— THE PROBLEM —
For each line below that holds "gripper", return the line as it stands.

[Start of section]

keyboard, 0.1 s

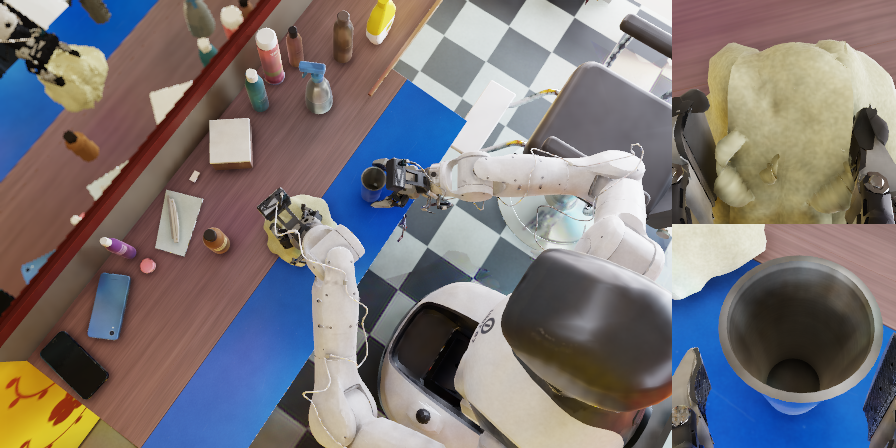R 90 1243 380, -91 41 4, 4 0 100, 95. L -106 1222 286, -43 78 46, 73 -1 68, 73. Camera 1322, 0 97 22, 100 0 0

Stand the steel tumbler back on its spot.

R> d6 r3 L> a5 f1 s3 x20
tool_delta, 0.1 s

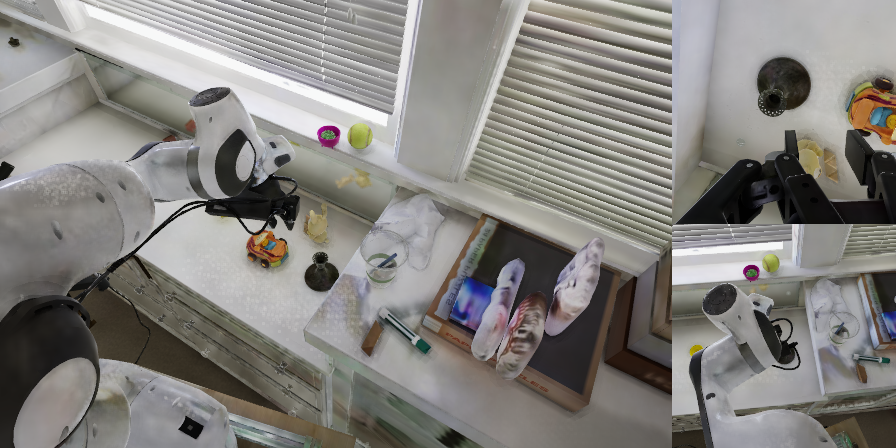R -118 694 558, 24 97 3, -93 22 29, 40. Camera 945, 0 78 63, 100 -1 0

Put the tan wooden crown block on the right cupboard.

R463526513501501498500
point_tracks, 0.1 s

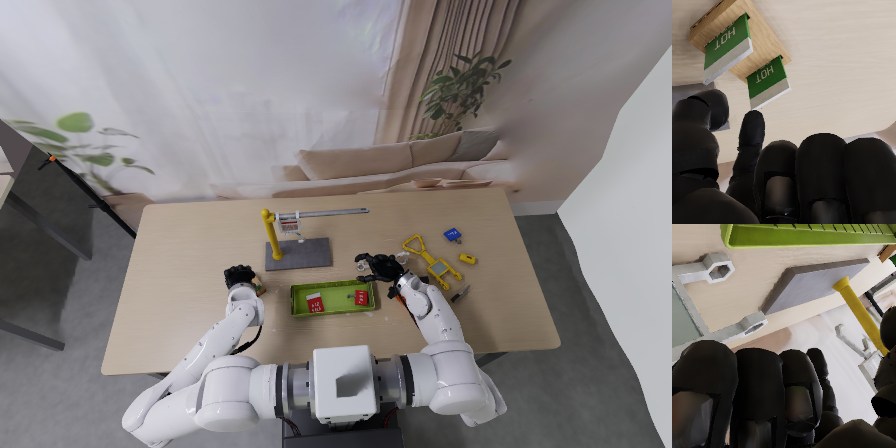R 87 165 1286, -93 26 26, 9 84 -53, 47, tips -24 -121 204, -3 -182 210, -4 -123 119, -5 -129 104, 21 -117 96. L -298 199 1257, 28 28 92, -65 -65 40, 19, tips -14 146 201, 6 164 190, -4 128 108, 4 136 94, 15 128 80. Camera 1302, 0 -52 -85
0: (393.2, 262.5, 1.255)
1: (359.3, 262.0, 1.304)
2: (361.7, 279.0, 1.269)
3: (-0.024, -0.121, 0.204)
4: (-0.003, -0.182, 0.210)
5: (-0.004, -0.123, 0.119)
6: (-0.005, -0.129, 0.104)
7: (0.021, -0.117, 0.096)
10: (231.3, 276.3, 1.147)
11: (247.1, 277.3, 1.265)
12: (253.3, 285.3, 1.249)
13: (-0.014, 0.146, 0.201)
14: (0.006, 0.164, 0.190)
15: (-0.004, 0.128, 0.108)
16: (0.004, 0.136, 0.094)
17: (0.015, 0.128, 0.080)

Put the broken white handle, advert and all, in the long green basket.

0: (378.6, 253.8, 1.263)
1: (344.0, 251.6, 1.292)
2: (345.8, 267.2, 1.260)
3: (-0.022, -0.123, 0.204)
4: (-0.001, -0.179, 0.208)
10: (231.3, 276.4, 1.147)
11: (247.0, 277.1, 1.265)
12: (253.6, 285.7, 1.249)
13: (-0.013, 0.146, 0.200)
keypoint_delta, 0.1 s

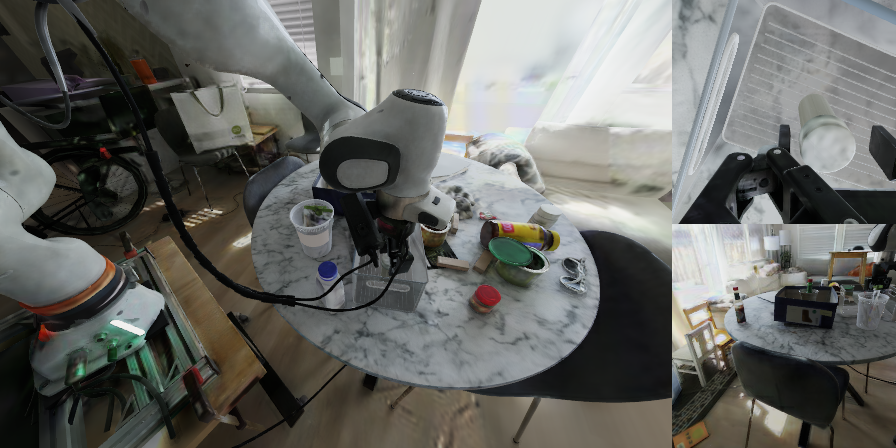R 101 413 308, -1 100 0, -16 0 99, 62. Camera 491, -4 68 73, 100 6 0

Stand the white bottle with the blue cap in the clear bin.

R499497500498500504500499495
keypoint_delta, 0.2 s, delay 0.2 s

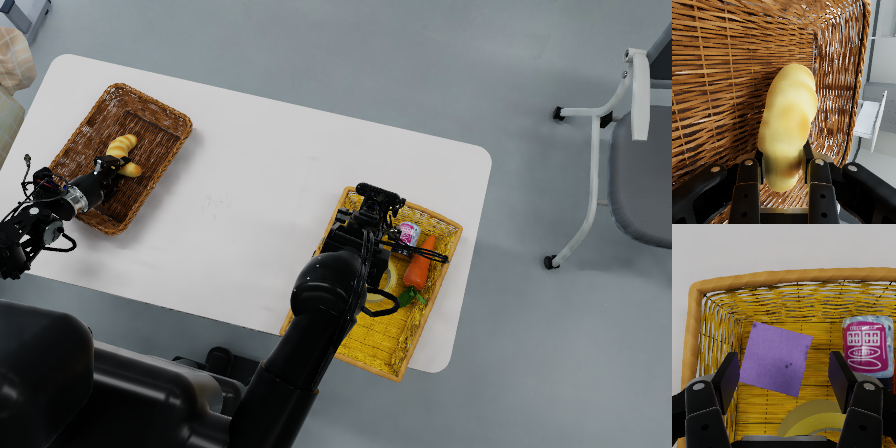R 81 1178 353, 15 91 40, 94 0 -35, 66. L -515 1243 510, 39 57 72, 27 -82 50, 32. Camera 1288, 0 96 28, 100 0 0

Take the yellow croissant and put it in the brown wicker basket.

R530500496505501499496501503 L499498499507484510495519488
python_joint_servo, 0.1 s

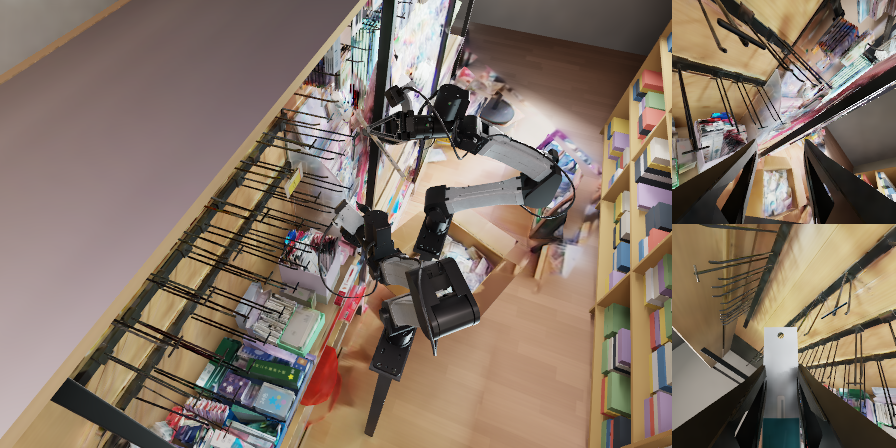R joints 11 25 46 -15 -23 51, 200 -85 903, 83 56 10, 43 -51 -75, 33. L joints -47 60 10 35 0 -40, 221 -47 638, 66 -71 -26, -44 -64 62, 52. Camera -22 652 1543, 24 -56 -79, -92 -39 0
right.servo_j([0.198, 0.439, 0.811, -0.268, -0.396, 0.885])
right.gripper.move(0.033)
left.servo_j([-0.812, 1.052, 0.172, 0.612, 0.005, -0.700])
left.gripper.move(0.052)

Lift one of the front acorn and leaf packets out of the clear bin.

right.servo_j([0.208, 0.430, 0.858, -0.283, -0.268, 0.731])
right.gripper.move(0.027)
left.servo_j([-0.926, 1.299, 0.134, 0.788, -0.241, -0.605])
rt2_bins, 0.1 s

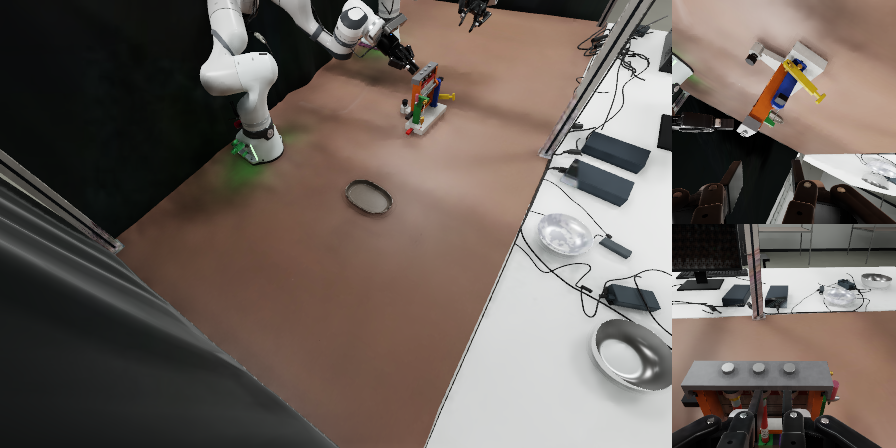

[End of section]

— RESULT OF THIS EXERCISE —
right.gripper.move(0.033)
left.gripper.move(0.052)
right.gripper.move(0.027)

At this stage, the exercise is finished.